The pharmaceutical sector is highly-regulated with strict controls over how companies can communicate with health care practitioners (HCPs) and what data can be shared. Marketing remains labour-intensive and expensive, with field sales-force visits to explain new products, changes in indication and new clinical studies one of the main routes-to-market. This overhead serves to increase the cost of products while diverting funds away from R&D and patient access to medication.
To address this, quantLab brought together a team of AI, big data and domain experts to explore how an AI-based engagement recommendation solution could be deployed. This would optimise the HCPs each sales representative should visit, when was the most appropriate time to do so, what topics they should discuss and relevant content to share. The solution would need to be capable of working at a global level, but still have local country salience.

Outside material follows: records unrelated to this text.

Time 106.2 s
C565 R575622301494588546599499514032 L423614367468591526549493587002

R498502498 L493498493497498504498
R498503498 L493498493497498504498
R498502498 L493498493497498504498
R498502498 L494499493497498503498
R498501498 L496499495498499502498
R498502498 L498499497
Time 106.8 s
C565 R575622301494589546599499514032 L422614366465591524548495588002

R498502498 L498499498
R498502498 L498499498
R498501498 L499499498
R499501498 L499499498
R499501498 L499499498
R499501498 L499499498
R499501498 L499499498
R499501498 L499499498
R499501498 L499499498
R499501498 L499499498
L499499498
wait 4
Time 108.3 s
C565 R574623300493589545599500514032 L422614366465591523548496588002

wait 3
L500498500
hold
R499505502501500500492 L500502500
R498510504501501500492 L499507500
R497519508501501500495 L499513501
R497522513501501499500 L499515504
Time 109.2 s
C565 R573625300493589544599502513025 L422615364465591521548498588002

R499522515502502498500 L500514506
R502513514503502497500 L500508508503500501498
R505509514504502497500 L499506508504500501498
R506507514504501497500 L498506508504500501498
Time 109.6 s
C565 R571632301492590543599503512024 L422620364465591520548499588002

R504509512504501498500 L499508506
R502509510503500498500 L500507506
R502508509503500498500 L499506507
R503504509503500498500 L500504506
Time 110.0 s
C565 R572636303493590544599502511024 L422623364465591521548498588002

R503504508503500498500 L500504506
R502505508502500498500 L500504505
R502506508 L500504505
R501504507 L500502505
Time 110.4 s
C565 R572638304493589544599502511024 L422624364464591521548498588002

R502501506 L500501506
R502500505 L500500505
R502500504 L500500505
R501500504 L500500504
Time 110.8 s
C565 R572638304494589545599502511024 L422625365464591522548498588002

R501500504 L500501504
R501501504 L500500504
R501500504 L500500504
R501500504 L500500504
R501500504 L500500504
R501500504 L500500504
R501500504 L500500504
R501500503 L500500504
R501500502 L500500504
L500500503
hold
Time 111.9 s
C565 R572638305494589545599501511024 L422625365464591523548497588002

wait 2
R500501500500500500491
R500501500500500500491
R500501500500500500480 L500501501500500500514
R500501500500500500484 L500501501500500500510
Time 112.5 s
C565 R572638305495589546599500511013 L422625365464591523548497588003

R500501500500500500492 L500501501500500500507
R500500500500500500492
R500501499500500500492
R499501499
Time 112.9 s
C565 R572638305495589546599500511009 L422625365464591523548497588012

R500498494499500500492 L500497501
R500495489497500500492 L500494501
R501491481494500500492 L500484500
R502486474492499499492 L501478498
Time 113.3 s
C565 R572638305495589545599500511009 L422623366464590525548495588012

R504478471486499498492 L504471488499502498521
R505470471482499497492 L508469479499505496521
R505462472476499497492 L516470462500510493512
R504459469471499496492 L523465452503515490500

Data on prescriptions written by each practitioner is available, together with CRM data from pharmaceutical manufacturers, but this was found to be limited when looking to tailor engagement to the specific needs and behaviours of an HCP. Disease prevalence and demographics were added to predict patient load in any given week and to model the number of prescriptions that can be written. Where the actual level matches this model, no sales visit is required, but where it is lower, the cost of direct engagement can be justified.
Using AI and neural networks, it became possible to understand the relationships between different data sets, for example that an outbreak of influenza in a given city will lead to an upswing in demand for respiratory products six weeks later. This insight can be used to schedule representatives’ visits at the right time in the demand curve.
The expectation is that mathematical modelling will now help to drive the digital transformation of this global sector.